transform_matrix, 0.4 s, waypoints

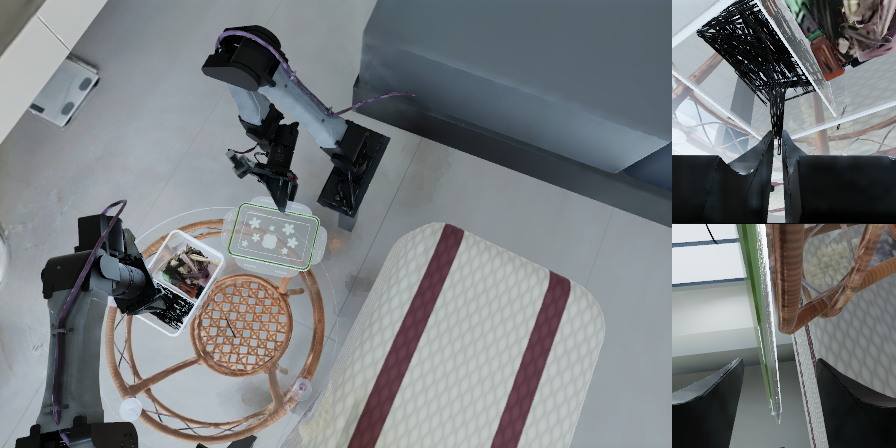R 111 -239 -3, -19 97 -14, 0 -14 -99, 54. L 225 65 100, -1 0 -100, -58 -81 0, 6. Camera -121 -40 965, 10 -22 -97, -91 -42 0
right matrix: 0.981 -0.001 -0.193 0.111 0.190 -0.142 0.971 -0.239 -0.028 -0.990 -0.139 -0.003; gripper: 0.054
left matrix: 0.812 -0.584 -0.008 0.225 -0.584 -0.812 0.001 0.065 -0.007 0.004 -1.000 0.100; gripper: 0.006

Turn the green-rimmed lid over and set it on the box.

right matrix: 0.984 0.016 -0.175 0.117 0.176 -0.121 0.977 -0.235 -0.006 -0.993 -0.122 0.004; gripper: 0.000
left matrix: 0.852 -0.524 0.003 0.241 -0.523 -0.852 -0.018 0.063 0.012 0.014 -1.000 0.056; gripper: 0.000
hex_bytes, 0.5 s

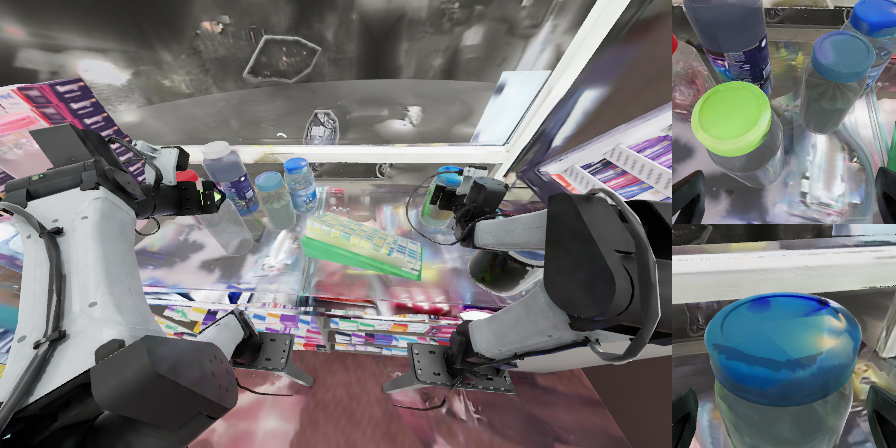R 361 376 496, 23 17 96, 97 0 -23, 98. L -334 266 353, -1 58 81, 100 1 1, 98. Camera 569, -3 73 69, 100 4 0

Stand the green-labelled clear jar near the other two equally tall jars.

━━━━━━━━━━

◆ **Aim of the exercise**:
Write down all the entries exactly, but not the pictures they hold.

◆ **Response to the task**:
transform_matrix, 0.4 s, waypoints

R 111 -239 -3, -19 97 -14, 0 -14 -99, 54. L 225 65 100, -1 0 -100, -58 -81 0, 6. Camera -121 -40 965, 10 -22 -97, -91 -42 0
right matrix: 0.981 -0.001 -0.193 0.111 0.190 -0.142 0.971 -0.239 -0.028 -0.990 -0.139 -0.003; gripper: 0.054
left matrix: 0.812 -0.584 -0.008 0.225 -0.584 -0.812 0.001 0.065 -0.007 0.004 -1.000 0.100; gripper: 0.006

Turn the green-rimmed lid over and set it on the box.

right matrix: 0.984 0.016 -0.175 0.117 0.176 -0.121 0.977 -0.235 -0.006 -0.993 -0.122 0.004; gripper: 0.000
left matrix: 0.852 -0.524 0.003 0.241 -0.523 -0.852 -0.018 0.063 0.012 0.014 -1.000 0.056; gripper: 0.000
hex_bytes, 0.5 s

R 361 376 496, 23 17 96, 97 0 -23, 98. L -334 266 353, -1 58 81, 100 1 1, 98. Camera 569, -3 73 69, 100 4 0

Stand the green-labelled clear jar near the other two equally tall jars.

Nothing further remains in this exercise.